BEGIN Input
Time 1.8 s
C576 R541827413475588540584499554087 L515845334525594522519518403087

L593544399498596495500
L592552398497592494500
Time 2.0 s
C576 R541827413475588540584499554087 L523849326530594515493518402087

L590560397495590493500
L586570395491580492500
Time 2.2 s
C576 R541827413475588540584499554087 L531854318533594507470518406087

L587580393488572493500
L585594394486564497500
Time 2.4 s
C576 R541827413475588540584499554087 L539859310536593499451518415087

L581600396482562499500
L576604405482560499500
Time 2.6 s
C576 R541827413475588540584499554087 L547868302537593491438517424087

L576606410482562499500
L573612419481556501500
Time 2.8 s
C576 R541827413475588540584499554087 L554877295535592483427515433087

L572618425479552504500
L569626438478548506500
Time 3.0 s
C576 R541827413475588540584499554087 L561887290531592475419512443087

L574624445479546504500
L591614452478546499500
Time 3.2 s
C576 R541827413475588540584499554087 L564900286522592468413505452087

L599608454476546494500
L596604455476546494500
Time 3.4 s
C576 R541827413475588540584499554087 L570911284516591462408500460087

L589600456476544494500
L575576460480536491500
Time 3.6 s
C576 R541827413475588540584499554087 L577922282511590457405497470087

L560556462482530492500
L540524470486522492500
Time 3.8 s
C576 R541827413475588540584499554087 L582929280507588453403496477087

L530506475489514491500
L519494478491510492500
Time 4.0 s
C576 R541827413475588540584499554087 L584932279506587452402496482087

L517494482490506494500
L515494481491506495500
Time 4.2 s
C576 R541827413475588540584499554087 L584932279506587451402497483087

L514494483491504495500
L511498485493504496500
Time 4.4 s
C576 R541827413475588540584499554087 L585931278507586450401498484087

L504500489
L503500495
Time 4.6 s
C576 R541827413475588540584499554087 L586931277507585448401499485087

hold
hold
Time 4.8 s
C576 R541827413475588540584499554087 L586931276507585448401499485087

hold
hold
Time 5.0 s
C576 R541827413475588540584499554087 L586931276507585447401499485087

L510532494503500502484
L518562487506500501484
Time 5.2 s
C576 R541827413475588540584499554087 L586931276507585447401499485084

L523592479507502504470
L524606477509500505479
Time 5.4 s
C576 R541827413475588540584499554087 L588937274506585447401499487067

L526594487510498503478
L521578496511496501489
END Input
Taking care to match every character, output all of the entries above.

Time 1.8 s
C576 R541827413475588540584499554087 L515845334525594522519518403087

L593544399498596495500
L592552398497592494500
Time 2.0 s
C576 R541827413475588540584499554087 L523849326530594515493518402087

L590560397495590493500
L586570395491580492500
Time 2.2 s
C576 R541827413475588540584499554087 L531854318533594507470518406087

L587580393488572493500
L585594394486564497500
Time 2.4 s
C576 R541827413475588540584499554087 L539859310536593499451518415087

L581600396482562499500
L576604405482560499500
Time 2.6 s
C576 R541827413475588540584499554087 L547868302537593491438517424087

L576606410482562499500
L573612419481556501500
Time 2.8 s
C576 R541827413475588540584499554087 L554877295535592483427515433087

L572618425479552504500
L569626438478548506500
Time 3.0 s
C576 R541827413475588540584499554087 L561887290531592475419512443087

L574624445479546504500
L591614452478546499500
Time 3.2 s
C576 R541827413475588540584499554087 L564900286522592468413505452087

L599608454476546494500
L596604455476546494500
Time 3.4 s
C576 R541827413475588540584499554087 L570911284516591462408500460087

L589600456476544494500
L575576460480536491500
Time 3.6 s
C576 R541827413475588540584499554087 L577922282511590457405497470087

L560556462482530492500
L540524470486522492500
Time 3.8 s
C576 R541827413475588540584499554087 L582929280507588453403496477087

L530506475489514491500
L519494478491510492500
Time 4.0 s
C576 R541827413475588540584499554087 L584932279506587452402496482087

L517494482490506494500
L515494481491506495500
Time 4.2 s
C576 R541827413475588540584499554087 L584932279506587451402497483087

L514494483491504495500
L511498485493504496500
Time 4.4 s
C576 R541827413475588540584499554087 L585931278507586450401498484087

L504500489
L503500495
Time 4.6 s
C576 R541827413475588540584499554087 L586931277507585448401499485087

hold
hold
Time 4.8 s
C576 R541827413475588540584499554087 L586931276507585448401499485087

hold
hold
Time 5.0 s
C576 R541827413475588540584499554087 L586931276507585447401499485087

L510532494503500502484
L518562487506500501484
Time 5.2 s
C576 R541827413475588540584499554087 L586931276507585447401499485084

L523592479507502504470
L524606477509500505479
Time 5.4 s
C576 R541827413475588540584499554087 L588937274506585447401499487067

L526594487510498503478
L521578496511496501489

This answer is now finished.